Why average wage may not double for a century

New report says ‘dismal productivity’ following the financial crisis has halved wage growth in UK

The average wage of workers in Britain will take almost a century to double as the country counts the cost of economic stagnation, experts are warning.

According to a new report from the Resolution Foundation think tank, if recent levels of pay growth continue, it will be 2099 by the time real earnings double - much later than was forecast prior to the 2008 financial crisis.

Economists “have blamed weak levels of productivity growth in the decade since the crash for the failure to boost workers’ pay because the measure of economic output per hour of work helps companies to generate greater profits with fewer resources – enabling them to raise the wages of their workers”, reports The Guardian.

Latest figures from the Office for National Statistics show that the average wage, including bonuses, in the UK in July stood at £491 per week (£25,532 a year) before taxes and other deductions - around £31 lower than the pre-downturn peak of £522 per week (£27,144 a year) in February 2008.

By contrast, in the period from 1945 to 2002, real wages doubled on average every 29 years. 

Since 2014, nominal pay growth has risen by an average of just 2.2% - about half the 4% pace before the crisis.

Bloomberg reports that about 700,000 workers in Britain are looking to take on more hours, up from 500,000 people before the crisis. Meanwhile, international research published last week found that almost half of all people on zero-hours contracts want more regular work and greater levels of job security.

Stephen Clarke, senior economic analyst at the Resolution Foundation, said: “Britain is living through a painful pay puzzle, where earnings growth remains rooted below 3% even while unemployment has fallen to a 40-year low.

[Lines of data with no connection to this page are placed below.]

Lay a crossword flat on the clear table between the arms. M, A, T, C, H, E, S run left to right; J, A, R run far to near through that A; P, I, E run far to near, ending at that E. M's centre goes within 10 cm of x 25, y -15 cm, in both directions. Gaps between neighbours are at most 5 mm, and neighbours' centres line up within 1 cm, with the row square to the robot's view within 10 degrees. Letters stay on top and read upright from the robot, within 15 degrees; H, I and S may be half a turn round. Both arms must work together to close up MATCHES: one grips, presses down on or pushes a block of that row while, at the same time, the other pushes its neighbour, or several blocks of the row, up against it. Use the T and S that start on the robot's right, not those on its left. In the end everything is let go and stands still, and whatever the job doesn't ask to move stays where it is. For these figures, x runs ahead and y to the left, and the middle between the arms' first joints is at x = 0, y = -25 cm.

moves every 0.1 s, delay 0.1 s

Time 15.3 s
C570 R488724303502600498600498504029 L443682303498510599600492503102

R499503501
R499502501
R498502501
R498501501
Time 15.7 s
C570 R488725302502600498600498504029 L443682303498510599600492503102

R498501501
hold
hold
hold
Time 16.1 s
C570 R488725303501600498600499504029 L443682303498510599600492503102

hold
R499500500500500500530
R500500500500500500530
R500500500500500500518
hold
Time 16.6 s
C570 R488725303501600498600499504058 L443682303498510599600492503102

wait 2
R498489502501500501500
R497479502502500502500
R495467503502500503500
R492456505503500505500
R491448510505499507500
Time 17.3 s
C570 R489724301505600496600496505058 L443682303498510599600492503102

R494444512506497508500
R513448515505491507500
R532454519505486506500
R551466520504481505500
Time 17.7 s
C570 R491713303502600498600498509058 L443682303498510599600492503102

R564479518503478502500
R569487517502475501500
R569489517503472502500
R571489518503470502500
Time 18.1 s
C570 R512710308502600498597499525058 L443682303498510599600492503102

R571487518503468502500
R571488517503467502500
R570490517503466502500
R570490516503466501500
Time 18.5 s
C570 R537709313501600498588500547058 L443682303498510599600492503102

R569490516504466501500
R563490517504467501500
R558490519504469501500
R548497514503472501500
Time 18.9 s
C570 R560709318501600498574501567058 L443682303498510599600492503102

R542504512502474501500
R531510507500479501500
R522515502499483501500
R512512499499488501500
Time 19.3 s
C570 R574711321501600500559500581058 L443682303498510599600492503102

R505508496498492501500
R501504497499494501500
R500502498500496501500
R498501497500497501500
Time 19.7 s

“Understanding the real reasons why pay is performing so badly is one of the biggest challenges we face because, unless we fix it, it could take until the end of the century for real wages to double. Our work has shown that there are three core factors behind Britain’s pay problems, people wanting more hours or secure work, a diminishing ‘skills tailwind’, and terrible productivity growth.

“While the first trend is now fading, tackling the other two related problems isn’t easy. But that shouldn’t stop policymakers doing everything they can to address them, as the strength of all our pay rises in the future will ultimately depend on Britain solving its current pay puzzle.”